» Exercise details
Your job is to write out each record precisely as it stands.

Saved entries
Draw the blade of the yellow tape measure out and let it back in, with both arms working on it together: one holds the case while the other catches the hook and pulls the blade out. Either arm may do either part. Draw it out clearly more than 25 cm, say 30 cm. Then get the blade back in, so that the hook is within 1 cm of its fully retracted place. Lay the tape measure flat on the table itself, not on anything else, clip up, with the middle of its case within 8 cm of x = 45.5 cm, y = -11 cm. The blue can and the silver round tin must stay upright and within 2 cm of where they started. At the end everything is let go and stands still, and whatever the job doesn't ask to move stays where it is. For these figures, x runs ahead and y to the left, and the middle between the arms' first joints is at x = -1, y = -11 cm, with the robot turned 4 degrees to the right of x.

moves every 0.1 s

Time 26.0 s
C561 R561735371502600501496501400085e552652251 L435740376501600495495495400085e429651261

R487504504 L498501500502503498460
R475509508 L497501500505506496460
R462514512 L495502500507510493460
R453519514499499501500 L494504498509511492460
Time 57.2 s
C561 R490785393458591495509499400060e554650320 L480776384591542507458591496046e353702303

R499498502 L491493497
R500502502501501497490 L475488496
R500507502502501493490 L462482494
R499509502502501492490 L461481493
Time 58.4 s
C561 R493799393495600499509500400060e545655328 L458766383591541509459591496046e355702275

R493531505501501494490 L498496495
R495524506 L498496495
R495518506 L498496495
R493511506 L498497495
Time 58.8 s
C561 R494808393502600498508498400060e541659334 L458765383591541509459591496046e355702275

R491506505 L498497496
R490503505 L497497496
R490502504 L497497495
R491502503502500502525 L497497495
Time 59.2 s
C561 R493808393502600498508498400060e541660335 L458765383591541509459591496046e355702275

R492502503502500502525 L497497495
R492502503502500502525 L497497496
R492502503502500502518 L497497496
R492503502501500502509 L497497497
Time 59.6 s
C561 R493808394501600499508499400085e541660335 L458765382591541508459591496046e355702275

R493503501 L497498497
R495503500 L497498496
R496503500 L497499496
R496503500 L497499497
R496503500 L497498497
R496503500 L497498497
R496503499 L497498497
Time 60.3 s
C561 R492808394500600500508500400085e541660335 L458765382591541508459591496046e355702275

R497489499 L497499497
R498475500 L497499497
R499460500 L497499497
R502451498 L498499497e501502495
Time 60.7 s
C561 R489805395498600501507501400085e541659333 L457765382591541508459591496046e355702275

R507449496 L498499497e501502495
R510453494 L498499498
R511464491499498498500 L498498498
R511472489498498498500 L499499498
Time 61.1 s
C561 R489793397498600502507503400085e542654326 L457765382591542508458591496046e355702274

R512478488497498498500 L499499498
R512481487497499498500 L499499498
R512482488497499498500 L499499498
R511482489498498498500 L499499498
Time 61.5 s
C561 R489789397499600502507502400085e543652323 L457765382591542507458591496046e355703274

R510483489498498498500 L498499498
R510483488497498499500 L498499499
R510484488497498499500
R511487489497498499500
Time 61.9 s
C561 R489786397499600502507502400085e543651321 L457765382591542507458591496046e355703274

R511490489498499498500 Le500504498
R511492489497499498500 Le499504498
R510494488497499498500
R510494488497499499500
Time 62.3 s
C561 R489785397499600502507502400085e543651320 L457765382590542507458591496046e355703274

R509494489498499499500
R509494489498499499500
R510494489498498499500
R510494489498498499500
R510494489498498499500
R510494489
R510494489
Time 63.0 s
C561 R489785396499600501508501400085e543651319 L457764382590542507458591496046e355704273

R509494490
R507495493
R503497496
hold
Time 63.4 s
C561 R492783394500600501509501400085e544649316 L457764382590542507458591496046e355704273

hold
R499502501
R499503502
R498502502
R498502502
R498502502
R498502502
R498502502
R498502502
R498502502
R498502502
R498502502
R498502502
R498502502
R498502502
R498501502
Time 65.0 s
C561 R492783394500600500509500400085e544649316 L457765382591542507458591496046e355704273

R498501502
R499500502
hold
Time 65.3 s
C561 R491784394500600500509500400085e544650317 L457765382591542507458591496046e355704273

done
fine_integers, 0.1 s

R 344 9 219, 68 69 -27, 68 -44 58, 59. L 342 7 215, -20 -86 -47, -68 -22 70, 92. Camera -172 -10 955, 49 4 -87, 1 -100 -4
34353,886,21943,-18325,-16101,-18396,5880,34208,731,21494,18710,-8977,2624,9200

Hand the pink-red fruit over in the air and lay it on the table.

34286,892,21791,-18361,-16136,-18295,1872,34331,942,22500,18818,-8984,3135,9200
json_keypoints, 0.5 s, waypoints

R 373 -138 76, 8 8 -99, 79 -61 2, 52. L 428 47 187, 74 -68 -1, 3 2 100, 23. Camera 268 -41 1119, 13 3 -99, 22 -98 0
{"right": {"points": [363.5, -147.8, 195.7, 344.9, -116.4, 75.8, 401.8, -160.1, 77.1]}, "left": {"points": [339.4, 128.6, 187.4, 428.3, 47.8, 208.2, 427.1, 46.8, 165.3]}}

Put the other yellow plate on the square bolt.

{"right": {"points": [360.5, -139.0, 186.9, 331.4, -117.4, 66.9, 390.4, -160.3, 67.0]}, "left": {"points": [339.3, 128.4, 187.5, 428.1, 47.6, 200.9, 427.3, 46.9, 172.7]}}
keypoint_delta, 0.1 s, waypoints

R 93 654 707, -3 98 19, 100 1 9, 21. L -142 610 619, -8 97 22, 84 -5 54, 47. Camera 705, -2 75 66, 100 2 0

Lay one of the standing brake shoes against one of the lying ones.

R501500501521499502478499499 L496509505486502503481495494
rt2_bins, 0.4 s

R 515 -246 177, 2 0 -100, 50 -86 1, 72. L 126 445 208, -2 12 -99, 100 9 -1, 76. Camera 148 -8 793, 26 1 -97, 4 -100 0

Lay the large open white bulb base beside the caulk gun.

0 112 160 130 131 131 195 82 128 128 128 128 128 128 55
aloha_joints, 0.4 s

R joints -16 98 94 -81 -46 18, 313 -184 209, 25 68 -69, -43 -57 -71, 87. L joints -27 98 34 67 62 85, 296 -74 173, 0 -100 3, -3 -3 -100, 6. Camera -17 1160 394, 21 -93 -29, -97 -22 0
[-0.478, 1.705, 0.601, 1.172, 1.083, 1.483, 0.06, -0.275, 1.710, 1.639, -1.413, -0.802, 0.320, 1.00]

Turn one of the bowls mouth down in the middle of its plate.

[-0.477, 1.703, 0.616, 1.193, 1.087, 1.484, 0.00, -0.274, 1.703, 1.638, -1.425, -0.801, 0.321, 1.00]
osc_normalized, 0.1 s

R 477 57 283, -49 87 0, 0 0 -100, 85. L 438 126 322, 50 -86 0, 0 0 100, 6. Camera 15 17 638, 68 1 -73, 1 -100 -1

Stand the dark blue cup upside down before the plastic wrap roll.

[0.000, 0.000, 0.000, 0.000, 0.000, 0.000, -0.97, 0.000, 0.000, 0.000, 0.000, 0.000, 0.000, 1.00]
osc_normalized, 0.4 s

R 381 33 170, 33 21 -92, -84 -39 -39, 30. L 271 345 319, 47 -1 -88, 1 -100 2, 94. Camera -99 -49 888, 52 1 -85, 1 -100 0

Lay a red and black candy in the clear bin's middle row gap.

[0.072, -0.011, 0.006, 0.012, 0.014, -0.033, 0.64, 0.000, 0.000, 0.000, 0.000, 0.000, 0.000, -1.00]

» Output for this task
Draw the blade of the yellow tape measure out and let it back in, with both arms working on it together: one holds the case while the other catches the hook and pulls the blade out. Either arm may do either part. Draw it out clearly more than 25 cm, say 30 cm. Then get the blade back in, so that the hook is within 1 cm of its fully retracted place. Lay the tape measure flat on the table itself, not on anything else, clip up, with the middle of its case within 8 cm of x = 45.5 cm, y = -11 cm. The blue can and the silver round tin must stay upright and within 2 cm of where they started. At the end everything is let go and stands still, and whatever the job doesn't ask to move stays where it is. For these figures, x runs ahead and y to the left, and the middle between the arms' first joints is at x = -1, y = -11 cm, with the robot turned 4 degrees to the right of x.

moves every 0.1 s

Time 26.0 s
C561 R561735371502600501496501400085e552652251 L435740376501600495495495400085e429651261

R487504504 L498501500502503498460
R475509508 L497501500505506496460
R462514512 L495502500507510493460
R453519514499499501500 L494504498509511492460
Time 57.2 s
C561 R490785393458591495509499400060e554650320 L480776384591542507458591496046e353702303

R499498502 L491493497
R500502502501501497490 L475488496
R500507502502501493490 L462482494
R499509502502501492490 L461481493
Time 58.4 s
C561 R493799393495600499509500400060e545655328 L458766383591541509459591496046e355702275

R493531505501501494490 L498496495
R495524506 L498496495
R495518506 L498496495
R493511506 L498497495
Time 58.8 s
C561 R494808393502600498508498400060e541659334 L458765383591541509459591496046e355702275

R491506505 L498497496
R490503505 L497497496
R490502504 L497497495
R491502503502500502525 L497497495
Time 59.2 s
C561 R493808393502600498508498400060e541660335 L458765383591541509459591496046e355702275

R492502503502500502525 L497497495
R492502503502500502525 L497497496
R492502503502500502518 L497497496
R492503502501500502509 L497497497
Time 59.6 s
C561 R493808394501600499508499400085e541660335 L458765382591541508459591496046e355702275

R493503501 L497498497
R495503500 L497498496
R496503500 L497499496
R496503500 L497499497
R496503500 L497498497
R496503500 L497498497
R496503499 L497498497
Time 60.3 s
C561 R492808394500600500508500400085e541660335 L458765382591541508459591496046e355702275

R497489499 L497499497
R498475500 L497499497
R499460500 L497499497
R502451498 L498499497e501502495
Time 60.7 s
C561 R489805395498600501507501400085e541659333 L457765382591541508459591496046e355702275

R507449496 L498499497e501502495
R510453494 L498499498
R511464491499498498500 L498498498
R511472489498498498500 L499499498
Time 61.1 s
C561 R489793397498600502507503400085e542654326 L457765382591542508458591496046e355702274

R512478488497498498500 L499499498
R512481487497499498500 L499499498
R512482488497499498500 L499499498
R511482489498498498500 L499499498
Time 61.5 s
C561 R489789397499600502507502400085e543652323 L457765382591542507458591496046e355703274

R510483489498498498500 L498499498
R510483488497498499500 L498499499
R510484488497498499500
R511487489497498499500
Time 61.9 s
C561 R489786397499600502507502400085e543651321 L457765382591542507458591496046e355703274

R511490489498499498500 Le500504498
R511492489497499498500 Le499504498
R510494488497499498500
R510494488497499499500
Time 62.3 s
C561 R489785397499600502507502400085e543651320 L457765382590542507458591496046e355703274

R509494489498499499500
R509494489498499499500
R510494489498498499500
R510494489498498499500
R510494489498498499500
R510494489
R510494489
Time 63.0 s
C561 R489785396499600501508501400085e543651319 L457764382590542507458591496046e355704273

R509494490
R507495493
R503497496
hold
Time 63.4 s
C561 R492783394500600501509501400085e544649316 L457764382590542507458591496046e355704273

hold
R499502501
R499503502
R498502502
R498502502
R498502502
R498502502
R498502502
R498502502
R498502502
R498502502
R498502502
R498502502
R498502502
R498502502
R498501502
Time 65.0 s
C561 R492783394500600500509500400085e544649316 L457765382591542507458591496046e355704273

R498501502
R499500502
hold
Time 65.3 s
C561 R491784394500600500509500400085e544650317 L457765382591542507458591496046e355704273

done
fine_integers, 0.1 s

R 344 9 219, 68 69 -27, 68 -44 58, 59. L 342 7 215, -20 -86 -47, -68 -22 70, 92. Camera -172 -10 955, 49 4 -87, 1 -100 -4
34353,886,21943,-18325,-16101,-18396,5880,34208,731,21494,18710,-8977,2624,9200

Hand the pink-red fruit over in the air and lay it on the table.

34286,892,21791,-18361,-16136,-18295,1872,34331,942,22500,18818,-8984,3135,9200
json_keypoints, 0.5 s, waypoints

R 373 -138 76, 8 8 -99, 79 -61 2, 52. L 428 47 187, 74 -68 -1, 3 2 100, 23. Camera 268 -41 1119, 13 3 -99, 22 -98 0
{"right": {"points": [363.5, -147.8, 195.7, 344.9, -116.4, 75.8, 401.8, -160.1, 77.1]}, "left": {"points": [339.4, 128.6, 187.4, 428.3, 47.8, 208.2, 427.1, 46.8, 165.3]}}

Put the other yellow plate on the square bolt.

{"right": {"points": [360.5, -139.0, 186.9, 331.4, -117.4, 66.9, 390.4, -160.3, 67.0]}, "left": {"points": [339.3, 128.4, 187.5, 428.1, 47.6, 200.9, 427.3, 46.9, 172.7]}}
keypoint_delta, 0.1 s, waypoints

R 93 654 707, -3 98 19, 100 1 9, 21. L -142 610 619, -8 97 22, 84 -5 54, 47. Camera 705, -2 75 66, 100 2 0

Lay one of the standing brake shoes against one of the lying ones.

R501500501521499502478499499 L496509505486502503481495494
rt2_bins, 0.4 s

R 515 -246 177, 2 0 -100, 50 -86 1, 72. L 126 445 208, -2 12 -99, 100 9 -1, 76. Camera 148 -8 793, 26 1 -97, 4 -100 0

Lay the large open white bulb base beside the caulk gun.

0 112 160 130 131 131 195 82 128 128 128 128 128 128 55
aloha_joints, 0.4 s

R joints -16 98 94 -81 -46 18, 313 -184 209, 25 68 -69, -43 -57 -71, 87. L joints -27 98 34 67 62 85, 296 -74 173, 0 -100 3, -3 -3 -100, 6. Camera -17 1160 394, 21 -93 -29, -97 -22 0
[-0.478, 1.705, 0.601, 1.172, 1.083, 1.483, 0.06, -0.275, 1.710, 1.639, -1.413, -0.802, 0.320, 1.00]

Turn one of the bowls mouth down in the middle of its plate.

[-0.477, 1.703, 0.616, 1.193, 1.087, 1.484, 0.00, -0.274, 1.703, 1.638, -1.425, -0.801, 0.321, 1.00]
osc_normalized, 0.1 s

R 477 57 283, -49 87 0, 0 0 -100, 85. L 438 126 322, 50 -86 0, 0 0 100, 6. Camera 15 17 638, 68 1 -73, 1 -100 -1

Stand the dark blue cup upside down before the plastic wrap roll.

[0.000, 0.000, 0.000, 0.000, 0.000, 0.000, -0.97, 0.000, 0.000, 0.000, 0.000, 0.000, 0.000, 1.00]
osc_normalized, 0.4 s

R 381 33 170, 33 21 -92, -84 -39 -39, 30. L 271 345 319, 47 -1 -88, 1 -100 2, 94. Camera -99 -49 888, 52 1 -85, 1 -100 0

Lay a red and black candy in the clear bin's middle row gap.

[0.072, -0.011, 0.006, 0.012, 0.014, -0.033, 0.64, 0.000, 0.000, 0.000, 0.000, 0.000, 0.000, -1.00]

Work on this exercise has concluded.